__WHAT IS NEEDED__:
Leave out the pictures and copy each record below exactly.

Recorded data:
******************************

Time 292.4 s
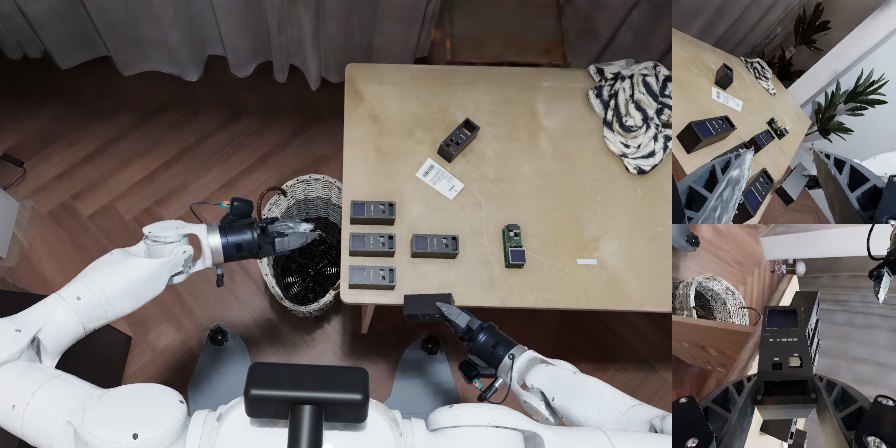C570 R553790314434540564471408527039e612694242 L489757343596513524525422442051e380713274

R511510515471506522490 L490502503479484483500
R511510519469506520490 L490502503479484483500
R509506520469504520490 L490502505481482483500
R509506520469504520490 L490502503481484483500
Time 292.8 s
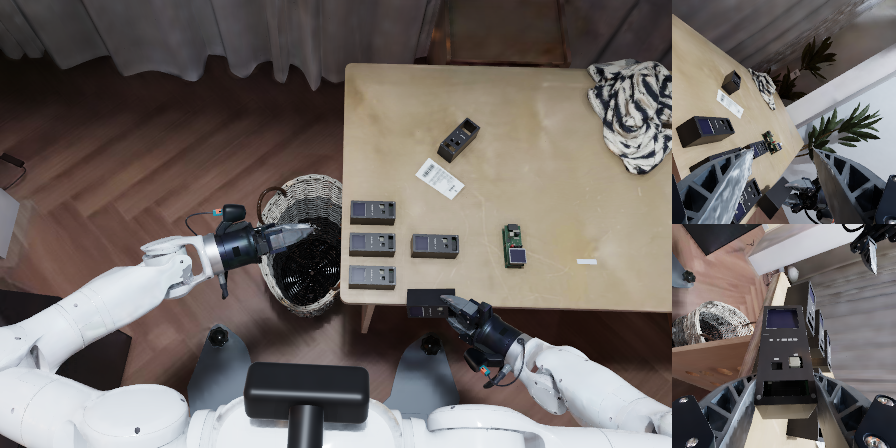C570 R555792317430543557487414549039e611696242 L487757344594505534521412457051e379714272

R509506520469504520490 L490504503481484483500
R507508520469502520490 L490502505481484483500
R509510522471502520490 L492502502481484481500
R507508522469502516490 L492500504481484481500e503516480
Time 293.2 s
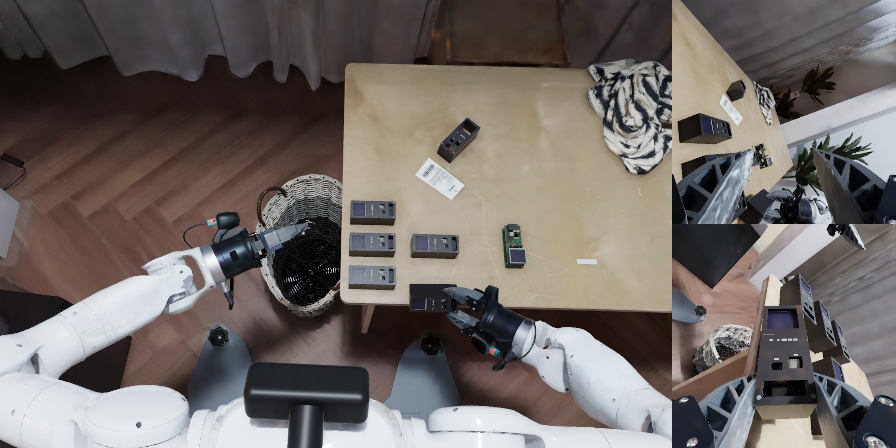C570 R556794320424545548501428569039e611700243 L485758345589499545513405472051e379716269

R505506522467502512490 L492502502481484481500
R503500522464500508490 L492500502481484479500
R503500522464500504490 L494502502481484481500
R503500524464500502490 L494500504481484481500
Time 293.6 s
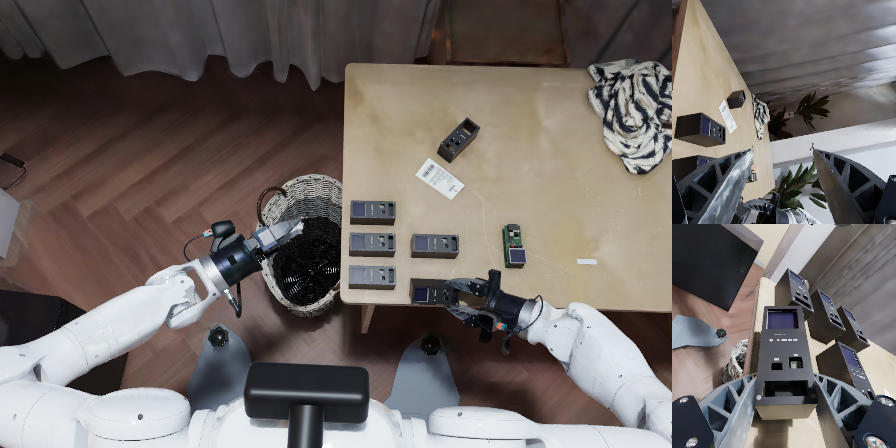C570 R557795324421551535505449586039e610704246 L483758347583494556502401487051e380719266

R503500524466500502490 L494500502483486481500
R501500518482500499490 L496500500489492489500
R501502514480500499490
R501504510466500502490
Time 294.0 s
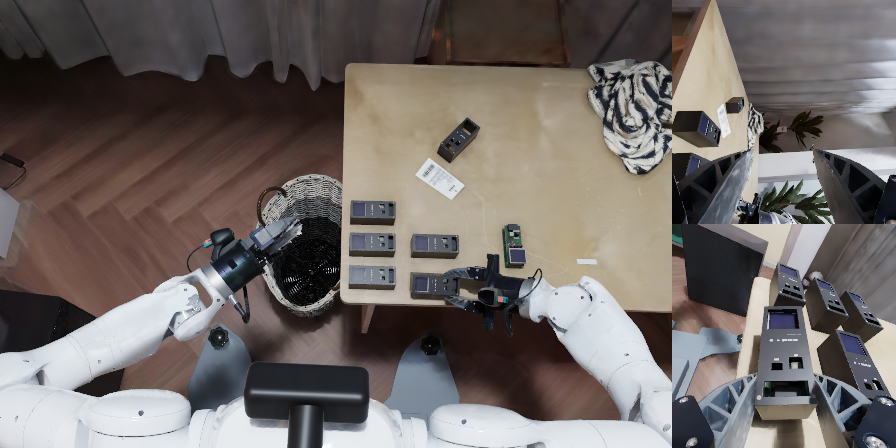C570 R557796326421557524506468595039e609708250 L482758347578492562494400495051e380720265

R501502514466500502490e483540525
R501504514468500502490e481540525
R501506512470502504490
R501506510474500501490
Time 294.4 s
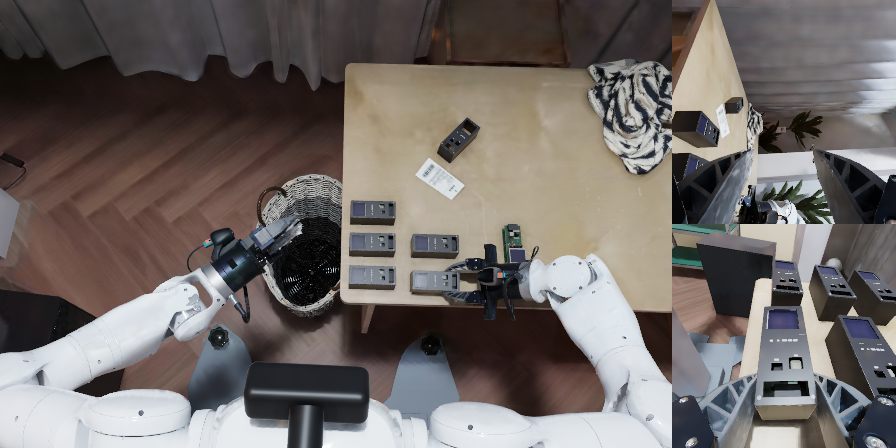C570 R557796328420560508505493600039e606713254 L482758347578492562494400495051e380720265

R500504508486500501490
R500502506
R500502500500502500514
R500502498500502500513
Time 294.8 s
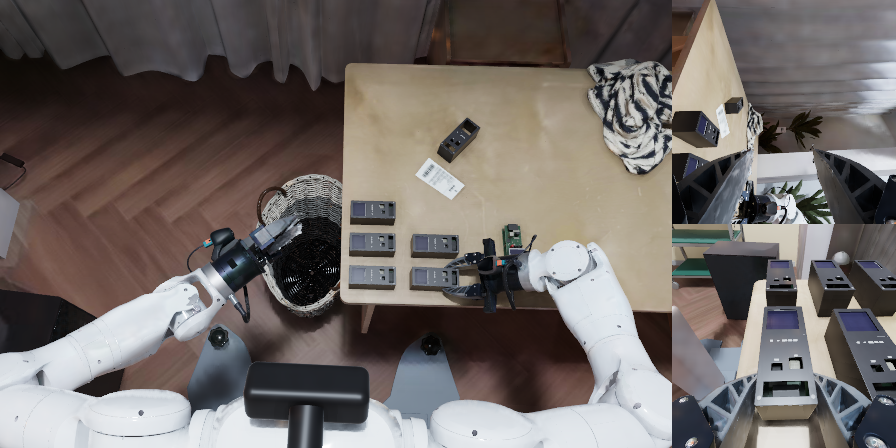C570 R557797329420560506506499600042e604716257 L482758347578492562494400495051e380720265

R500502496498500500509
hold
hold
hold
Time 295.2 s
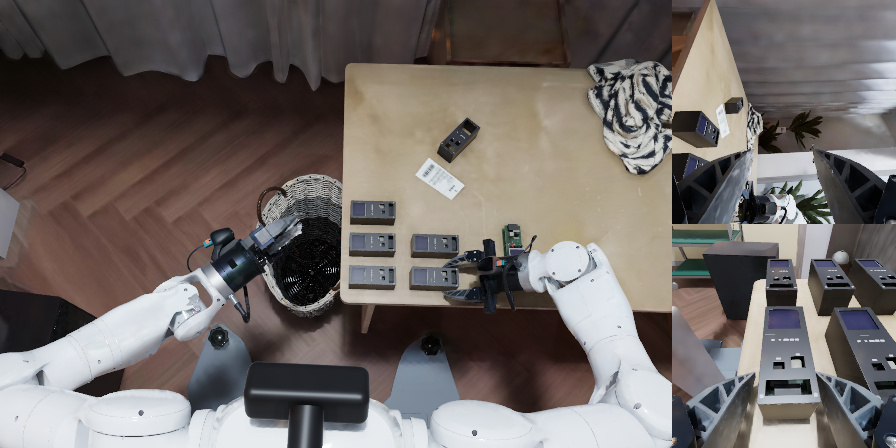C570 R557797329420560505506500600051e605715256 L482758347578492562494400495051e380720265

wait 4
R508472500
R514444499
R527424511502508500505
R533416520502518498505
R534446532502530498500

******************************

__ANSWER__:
Time 292.4 s
C570 R553790314434540564471408527039e612694242 L489757343596513524525422442051e380713274

R511510515471506522490 L490502503479484483500
R511510519469506520490 L490502503479484483500
R509506520469504520490 L490502505481482483500
R509506520469504520490 L490502503481484483500
Time 292.8 s
C570 R555792317430543557487414549039e611696242 L487757344594505534521412457051e379714272

R509506520469504520490 L490504503481484483500
R507508520469502520490 L490502505481484483500
R509510522471502520490 L492502502481484481500
R507508522469502516490 L492500504481484481500e503516480
Time 293.2 s
C570 R556794320424545548501428569039e611700243 L485758345589499545513405472051e379716269

R505506522467502512490 L492502502481484481500
R503500522464500508490 L492500502481484479500
R503500522464500504490 L494502502481484481500
R503500524464500502490 L494500504481484481500
Time 293.6 s
C570 R557795324421551535505449586039e610704246 L483758347583494556502401487051e380719266

R503500524466500502490 L494500502483486481500
R501500518482500499490 L496500500489492489500
R501502514480500499490
R501504510466500502490
Time 294.0 s
C570 R557796326421557524506468595039e609708250 L482758347578492562494400495051e380720265

R501502514466500502490e483540525
R501504514468500502490e481540525
R501506512470502504490
R501506510474500501490
Time 294.4 s
C570 R557796328420560508505493600039e606713254 L482758347578492562494400495051e380720265

R500504508486500501490
R500502506
R500502500500502500514
R500502498500502500513
Time 294.8 s
C570 R557797329420560506506499600042e604716257 L482758347578492562494400495051e380720265

R500502496498500500509
hold
hold
hold
Time 295.2 s
C570 R557797329420560505506500600051e605715256 L482758347578492562494400495051e380720265

wait 4
R508472500
R514444499
R527424511502508500505
R533416520502518498505
R534446532502530498500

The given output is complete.